2015/09/13 18:41:07 [INFO] consul: Attempting bootstrap with nodes: [<server-1-ip>:8300 <server-2-ip>:8300 <server-3-ip>:8300]
    2015/09/13 18:41:07 [WARN] raft: Heartbeat timeout reached, starting election
    2015/09/13 18:41:07 [INFO] raft: Node at <server-1-ip>:8300 [Candidate] entering Candidate state
    2015/09/13 18:41:07 [INFO] raft: Election won.
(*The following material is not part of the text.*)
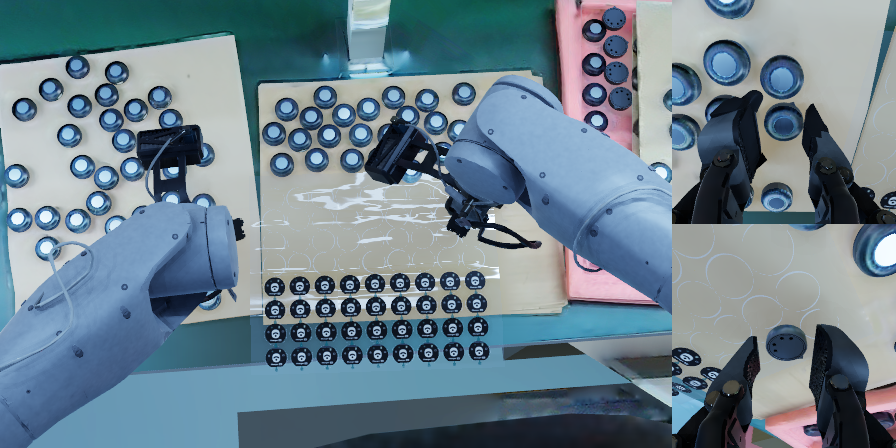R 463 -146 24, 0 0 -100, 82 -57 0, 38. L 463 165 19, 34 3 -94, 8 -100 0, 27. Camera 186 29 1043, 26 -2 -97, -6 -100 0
Tally: 2
    2015/09/13 18:41:07 [INFO] raft: Node at <server-1-ip>:8300 [Leader] entering Leader state
    2015/09/13 18:41:07 [INFO] consul: cluster leadership acquired
    2015/09/13 18:41:07 [INFO] consul: New leader elected: consul-web4
    2015/09/13 18:41:07 [INFO] raft: pipelining replication to peer <server-3-ip>:8300
    2015/09/13 18:41:07 [INFO] consul: member 'consul-web4' joined, marking health alive
    2015/09/13 18:41:08 [WARN] raft: Remote peer <server-2-ip>:8300 does not have local node <server-1-ip>:8300 as a peer
    2015/09/13 18:41:08 [INFO] consul: member 'consul-web3' joined, marking health alive
    2015/09/13 18:41:08 [INFO] raft: pipelining replication to peer <server-2-ip>:8300
    2015/09/13 18:41:08 [INFO] agent: Synced service 'consul'
    2015/09/13 18:41:09 [INFO] memberlist: Suspect consul-web2 has failed, no acks received


    2015/09/13 18:41:11 [INFO] memberlist: Suspect consul-web2 has failed, no acks received
    2015/09/13 18:41:12 [INFO] memberlist: Suspect consul-web3 has failed, no acks received
    2015/09/13 18:41:13 [INFO] memberlist: Suspect consul-web2 has failed, no acks received
    2015/09/13 18:41:14 [INFO] memberlist: Suspect consul-web3 has failed, no acks received
    2015/09/13 18:41:14 [INFO] memberlist: Marking consul-web2 as failed, suspect timeout reached
    2015/09/13 18:41:14 [INFO] serf: EventMemberLeave: consul-web2 <server-3-ip>
    2015/09/13 18:41:14 [INFO] consul: removing server consul-web2 (Addr: <server-3-ip>:8300) (DC: dc1)
    2015/09/13 18:41:14 [INFO] raft: Removed peer <server-3-ip>:8300, stopping replication (Index: 8)
    2015/09/13 18:41:14 [INFO] consul: removed server 'consul-web2' as peer
    2015/09/13 18:41:14 [INFO] consul: member 'consul-web2' left, deregistering

I had exposed the appropriate ports in docker-compose.yml:

ports:
    - "8400:8400"
    - "8500:8500"
    - "8301:8301"
    - "8302:8302"
    - "8300:8300"
    - "8600:8600"

...but this did not seem to work. Explicitly defining tcp/udp ports as @ChristianKniep suggested did the trick:

ports:
      - "8300:8300"
      - "8301:8301/tcp"
      - "8301:8301/udp"
      - "8302:8302/tcp"
      - "8302:8302/udp"
      - "8400:8400"
      - "8500:8500"
      - "8600:8600"

 2015/09/13 18:45:22 [INFO] raft: Election won. Tally: 2
    2015/09/13 18:45:22 [INFO] raft: Node at <server-1-ip>:8300 [Leader] entering Leader state
    2015/09/13 18:45:22 [INFO] consul: cluster leadership acquired
    2015/09/13 18:45:22 [INFO] consul: New leader elected: consul-web4
    2015/09/13 18:45:22 [INFO] raft: pipelining replication to peer <server-1-ip>:8300
    2015/09/13 18:45:22 [INFO] consul: member 'consul-web4' joined, marking health alive
    2015/09/13 18:45:22 [INFO] raft: pipelining replication to peer <server-2-ip>:8300
    2015/09/13 18:45:22 [INFO] consul: member 'consul-web3' joined, marking health alive
    2015/09/13 18:45:22 [INFO] consul: member 'consul-web2' joined, marking health alive
    2015/09/13 18:45:22 [INFO] agent: Synced service 'consul'

This might be due to the fact that by default, Docker only exposes a TCP port, so you need to expose each port twice, but with different protocol switches.